MAHLER: Das Lied von der Erde – Kathleen Ferrier, mezzo/ Set Svanholm, tenor/ NY Philharmonic/ Bruno Walter – Pristine Audio

by | Nov 5, 2016 | Classical Reissue Reviews

Andrew Rose revives Kathleen Ferrier’s American debut, in her first Bruno Walter-led “Symphony of Songs” by GUSTAV MAHLER.

MAHLER: Das Lied von der Erde – Kathleen Ferrier, mezzo-soprano/ Set Svanholm, tenor/ New York Philharmonic/ Bruno Walter – Pristine Audio PACO 137, 58:20 (mono) [avail in var. formats from www.pristineclassical.com] ****:

In this, Andrew Rose’s restoration of 18 January 1948 performance of Gustav Mahler’s Das Lied von der Erde at Carnegie Hall under Bruno Walter, the great Kathleen Ferrier (1912-1953) made her American debut. The tenor solo has Set Svanholm (1904-1964), the Swedish operatic talent who had assumed much of the repertory that was dominated by Lauritz Melchior.
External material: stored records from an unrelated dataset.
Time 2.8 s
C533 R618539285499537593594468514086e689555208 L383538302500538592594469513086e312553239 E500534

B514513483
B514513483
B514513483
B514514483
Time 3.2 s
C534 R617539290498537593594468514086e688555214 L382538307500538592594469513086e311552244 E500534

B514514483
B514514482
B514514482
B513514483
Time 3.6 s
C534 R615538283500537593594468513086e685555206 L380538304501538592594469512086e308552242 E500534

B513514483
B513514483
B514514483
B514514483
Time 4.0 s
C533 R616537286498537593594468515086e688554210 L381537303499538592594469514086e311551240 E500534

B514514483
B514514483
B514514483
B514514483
Recorded history now has four interpretations of this mighty score with Bruno Walter, who gave the world premiere 20 November 1911. The performance here at Carnegie Hall possesses a decisive urgency, occasionally making Svanholm enter ahead of the beat.  What we crave always and forever remain Ferrier’s vocal timbre and lyrical stamina, which appear to gain strength and fervor as this evening’s rendition evolves. The music well-combines the contradictions in Mahler’s character: his cosmopolitanism and complete orchestral mastery and security, even as the otherwise distant, detached nature of the poetry becomes emblazoned in passionate, often hysterical reaction to the transience of life.

Mahler opens with an anguished first movement, a brutal variation-form, drinking song inspired by wine, which has Svanholm intone Li-T’ai-po’s “Dark is life; dark is death” each time at a higher pitch, even as the orchestra breaks into convulsions.  Ferrier appears in her husky, resonant voice in Chang Tsi’s “The Lonely Man is Autumn,” in bleak tones from muted violins and oboe, made more lachrymose by Ferrier’s passionate plea to the sun, “Will you ever shine again?” Three intermezzi follow, all by Li-T’ai-po: “Of Youth,” “Of Beauty,” and “The Drunkard in Spring.” Svanholm lacks the absolute freshness Wunderlich brings to “Von der Jugend” under Klemperer, but the affect is still ironically pure. Ferrier casts an erotic spell over “Von der Schoenheit,” which pictures ardent girls in a kind of wistful gallop. Svanholm returns with a drunkard – accompanied by violin – trying to appreciate Spring and its promise of rebirth, but his sense of mortality reverts to the wine flask. Der Abschied proffers a sustained, massive farewell to life, based on the work of two complementary poets, Mong Kao-Jen and Wang Wei.  Violins, oboe, low cellos, clarinet, horns, mandolins and flute dominate the color commentary of this extended paean to life, in which Ferrier carries us through nine major variants of two songs, and she shines in the moment celebrating the rising moon. By the end, only the repeated Ewig (“forever”) has any ‘enduring’ sound in our hearts, a token of the music, the philosophical sentiment, and the quality of Ferrier’s contribution to this melancholy masterpiece.